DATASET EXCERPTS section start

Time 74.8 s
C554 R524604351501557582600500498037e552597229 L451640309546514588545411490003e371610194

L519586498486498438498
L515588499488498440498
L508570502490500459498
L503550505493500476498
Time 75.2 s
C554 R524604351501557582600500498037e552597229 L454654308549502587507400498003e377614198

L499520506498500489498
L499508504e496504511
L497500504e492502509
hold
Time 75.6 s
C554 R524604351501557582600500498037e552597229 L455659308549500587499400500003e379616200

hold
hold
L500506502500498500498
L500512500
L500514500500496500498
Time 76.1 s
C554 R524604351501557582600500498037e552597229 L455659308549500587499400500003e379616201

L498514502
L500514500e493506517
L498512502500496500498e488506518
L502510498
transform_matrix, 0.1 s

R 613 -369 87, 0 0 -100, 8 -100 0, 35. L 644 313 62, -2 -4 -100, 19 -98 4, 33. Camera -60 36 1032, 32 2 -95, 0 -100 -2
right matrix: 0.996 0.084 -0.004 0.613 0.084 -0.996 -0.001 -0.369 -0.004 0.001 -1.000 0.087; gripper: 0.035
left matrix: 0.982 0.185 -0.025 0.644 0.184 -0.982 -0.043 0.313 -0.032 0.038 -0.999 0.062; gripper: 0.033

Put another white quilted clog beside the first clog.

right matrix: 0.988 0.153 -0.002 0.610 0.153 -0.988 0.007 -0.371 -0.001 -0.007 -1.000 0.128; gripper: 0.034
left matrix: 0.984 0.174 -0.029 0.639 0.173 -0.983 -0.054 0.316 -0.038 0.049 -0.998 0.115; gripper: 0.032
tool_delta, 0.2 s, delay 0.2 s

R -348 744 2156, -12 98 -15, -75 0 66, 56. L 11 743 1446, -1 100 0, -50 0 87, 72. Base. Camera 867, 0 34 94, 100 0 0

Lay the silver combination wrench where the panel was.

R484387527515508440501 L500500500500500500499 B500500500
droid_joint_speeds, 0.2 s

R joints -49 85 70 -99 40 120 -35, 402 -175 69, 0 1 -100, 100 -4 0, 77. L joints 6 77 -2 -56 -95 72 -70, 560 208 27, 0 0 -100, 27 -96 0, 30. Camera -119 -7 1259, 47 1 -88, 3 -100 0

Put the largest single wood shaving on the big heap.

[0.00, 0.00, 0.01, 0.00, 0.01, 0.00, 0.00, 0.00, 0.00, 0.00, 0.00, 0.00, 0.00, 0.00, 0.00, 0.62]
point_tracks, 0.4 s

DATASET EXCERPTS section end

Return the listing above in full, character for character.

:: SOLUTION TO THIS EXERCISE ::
Time 74.8 s
C554 R524604351501557582600500498037e552597229 L451640309546514588545411490003e371610194

L519586498486498438498
L515588499488498440498
L508570502490500459498
L503550505493500476498
Time 75.2 s
C554 R524604351501557582600500498037e552597229 L454654308549502587507400498003e377614198

L499520506498500489498
L499508504e496504511
L497500504e492502509
hold
Time 75.6 s
C554 R524604351501557582600500498037e552597229 L455659308549500587499400500003e379616200

hold
hold
L500506502500498500498
L500512500
L500514500500496500498
Time 76.1 s
C554 R524604351501557582600500498037e552597229 L455659308549500587499400500003e379616201

L498514502
L500514500e493506517
L498512502500496500498e488506518
L502510498
transform_matrix, 0.1 s

R 613 -369 87, 0 0 -100, 8 -100 0, 35. L 644 313 62, -2 -4 -100, 19 -98 4, 33. Camera -60 36 1032, 32 2 -95, 0 -100 -2
right matrix: 0.996 0.084 -0.004 0.613 0.084 -0.996 -0.001 -0.369 -0.004 0.001 -1.000 0.087; gripper: 0.035
left matrix: 0.982 0.185 -0.025 0.644 0.184 -0.982 -0.043 0.313 -0.032 0.038 -0.999 0.062; gripper: 0.033

Put another white quilted clog beside the first clog.

right matrix: 0.988 0.153 -0.002 0.610 0.153 -0.988 0.007 -0.371 -0.001 -0.007 -1.000 0.128; gripper: 0.034
left matrix: 0.984 0.174 -0.029 0.639 0.173 -0.983 -0.054 0.316 -0.038 0.049 -0.998 0.115; gripper: 0.032
tool_delta, 0.2 s, delay 0.2 s

R -348 744 2156, -12 98 -15, -75 0 66, 56. L 11 743 1446, -1 100 0, -50 0 87, 72. Base. Camera 867, 0 34 94, 100 0 0

Lay the silver combination wrench where the panel was.

R484387527515508440501 L500500500500500500499 B500500500
droid_joint_speeds, 0.2 s

R joints -49 85 70 -99 40 120 -35, 402 -175 69, 0 1 -100, 100 -4 0, 77. L joints 6 77 -2 -56 -95 72 -70, 560 208 27, 0 0 -100, 27 -96 0, 30. Camera -119 -7 1259, 47 1 -88, 3 -100 0

Put the largest single wood shaving on the big heap.

[0.00, 0.00, 0.01, 0.00, 0.01, 0.00, 0.00, 0.00, 0.00, 0.00, 0.00, 0.00, 0.00, 0.00, 0.00, 0.62]
point_tracks, 0.4 s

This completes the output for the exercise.